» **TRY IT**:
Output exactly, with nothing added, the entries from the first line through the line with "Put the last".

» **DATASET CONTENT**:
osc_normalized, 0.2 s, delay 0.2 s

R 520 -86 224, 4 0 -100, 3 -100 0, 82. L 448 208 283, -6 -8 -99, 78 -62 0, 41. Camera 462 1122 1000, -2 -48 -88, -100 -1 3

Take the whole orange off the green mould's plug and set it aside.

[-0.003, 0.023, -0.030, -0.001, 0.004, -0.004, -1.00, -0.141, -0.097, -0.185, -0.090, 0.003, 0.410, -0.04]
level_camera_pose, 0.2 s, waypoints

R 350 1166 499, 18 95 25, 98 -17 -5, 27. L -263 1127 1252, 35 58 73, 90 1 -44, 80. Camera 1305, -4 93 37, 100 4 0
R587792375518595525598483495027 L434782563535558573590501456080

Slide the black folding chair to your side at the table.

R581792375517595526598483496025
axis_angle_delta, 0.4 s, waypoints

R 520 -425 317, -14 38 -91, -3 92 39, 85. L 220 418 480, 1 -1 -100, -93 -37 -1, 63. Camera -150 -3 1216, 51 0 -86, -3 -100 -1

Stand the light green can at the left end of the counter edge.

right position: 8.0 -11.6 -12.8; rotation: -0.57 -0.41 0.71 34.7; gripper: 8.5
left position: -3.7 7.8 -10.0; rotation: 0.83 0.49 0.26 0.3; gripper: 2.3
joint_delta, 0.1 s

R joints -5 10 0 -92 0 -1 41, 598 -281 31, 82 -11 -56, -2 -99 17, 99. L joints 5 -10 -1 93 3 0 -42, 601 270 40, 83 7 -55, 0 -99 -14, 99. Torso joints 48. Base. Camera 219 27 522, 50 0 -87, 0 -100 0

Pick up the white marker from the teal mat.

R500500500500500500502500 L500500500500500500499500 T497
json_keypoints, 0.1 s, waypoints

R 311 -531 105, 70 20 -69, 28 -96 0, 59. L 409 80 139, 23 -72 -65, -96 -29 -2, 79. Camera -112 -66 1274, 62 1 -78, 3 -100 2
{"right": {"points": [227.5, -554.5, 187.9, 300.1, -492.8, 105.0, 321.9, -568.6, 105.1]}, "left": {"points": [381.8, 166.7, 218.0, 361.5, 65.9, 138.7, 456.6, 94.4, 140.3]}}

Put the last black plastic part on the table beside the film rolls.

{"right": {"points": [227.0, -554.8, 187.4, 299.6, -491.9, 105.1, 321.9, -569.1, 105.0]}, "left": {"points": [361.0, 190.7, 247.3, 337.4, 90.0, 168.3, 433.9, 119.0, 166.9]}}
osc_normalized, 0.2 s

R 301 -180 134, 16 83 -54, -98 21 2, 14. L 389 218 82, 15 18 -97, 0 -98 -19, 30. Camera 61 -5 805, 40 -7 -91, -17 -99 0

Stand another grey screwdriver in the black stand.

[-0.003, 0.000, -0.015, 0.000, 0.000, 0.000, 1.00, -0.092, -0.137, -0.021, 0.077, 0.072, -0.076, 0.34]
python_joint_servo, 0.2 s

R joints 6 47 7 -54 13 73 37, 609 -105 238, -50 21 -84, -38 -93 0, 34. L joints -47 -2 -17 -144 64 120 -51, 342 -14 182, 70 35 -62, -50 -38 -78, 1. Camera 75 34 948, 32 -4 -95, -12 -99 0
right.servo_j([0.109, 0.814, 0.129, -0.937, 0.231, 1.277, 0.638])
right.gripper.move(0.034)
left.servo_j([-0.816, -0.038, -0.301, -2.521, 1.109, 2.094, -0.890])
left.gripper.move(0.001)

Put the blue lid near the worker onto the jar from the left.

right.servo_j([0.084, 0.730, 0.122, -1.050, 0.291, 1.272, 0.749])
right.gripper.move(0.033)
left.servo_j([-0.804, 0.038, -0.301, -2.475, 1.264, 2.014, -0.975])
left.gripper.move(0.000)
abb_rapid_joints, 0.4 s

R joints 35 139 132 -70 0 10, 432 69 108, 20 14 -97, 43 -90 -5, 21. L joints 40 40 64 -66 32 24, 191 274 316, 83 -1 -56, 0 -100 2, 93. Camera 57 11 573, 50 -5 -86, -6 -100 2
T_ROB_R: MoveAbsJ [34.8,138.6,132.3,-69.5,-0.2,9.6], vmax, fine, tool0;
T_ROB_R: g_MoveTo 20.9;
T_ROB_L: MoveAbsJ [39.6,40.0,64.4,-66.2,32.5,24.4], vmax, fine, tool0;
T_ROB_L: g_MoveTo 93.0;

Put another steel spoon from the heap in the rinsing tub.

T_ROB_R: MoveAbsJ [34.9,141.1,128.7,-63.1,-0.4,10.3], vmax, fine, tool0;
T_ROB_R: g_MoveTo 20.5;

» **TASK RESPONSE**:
osc_normalized, 0.2 s, delay 0.2 s

R 520 -86 224, 4 0 -100, 3 -100 0, 82. L 448 208 283, -6 -8 -99, 78 -62 0, 41. Camera 462 1122 1000, -2 -48 -88, -100 -1 3

Take the whole orange off the green mould's plug and set it aside.

[-0.003, 0.023, -0.030, -0.001, 0.004, -0.004, -1.00, -0.141, -0.097, -0.185, -0.090, 0.003, 0.410, -0.04]
level_camera_pose, 0.2 s, waypoints

R 350 1166 499, 18 95 25, 98 -17 -5, 27. L -263 1127 1252, 35 58 73, 90 1 -44, 80. Camera 1305, -4 93 37, 100 4 0
R587792375518595525598483495027 L434782563535558573590501456080

Slide the black folding chair to your side at the table.

R581792375517595526598483496025
axis_angle_delta, 0.4 s, waypoints

R 520 -425 317, -14 38 -91, -3 92 39, 85. L 220 418 480, 1 -1 -100, -93 -37 -1, 63. Camera -150 -3 1216, 51 0 -86, -3 -100 -1

Stand the light green can at the left end of the counter edge.

right position: 8.0 -11.6 -12.8; rotation: -0.57 -0.41 0.71 34.7; gripper: 8.5
left position: -3.7 7.8 -10.0; rotation: 0.83 0.49 0.26 0.3; gripper: 2.3
joint_delta, 0.1 s

R joints -5 10 0 -92 0 -1 41, 598 -281 31, 82 -11 -56, -2 -99 17, 99. L joints 5 -10 -1 93 3 0 -42, 601 270 40, 83 7 -55, 0 -99 -14, 99. Torso joints 48. Base. Camera 219 27 522, 50 0 -87, 0 -100 0

Pick up the white marker from the teal mat.

R500500500500500500502500 L500500500500500500499500 T497
json_keypoints, 0.1 s, waypoints

R 311 -531 105, 70 20 -69, 28 -96 0, 59. L 409 80 139, 23 -72 -65, -96 -29 -2, 79. Camera -112 -66 1274, 62 1 -78, 3 -100 2
{"right": {"points": [227.5, -554.5, 187.9, 300.1, -492.8, 105.0, 321.9, -568.6, 105.1]}, "left": {"points": [381.8, 166.7, 218.0, 361.5, 65.9, 138.7, 456.6, 94.4, 140.3]}}

Put the last black plastic part on the table beside the film rolls.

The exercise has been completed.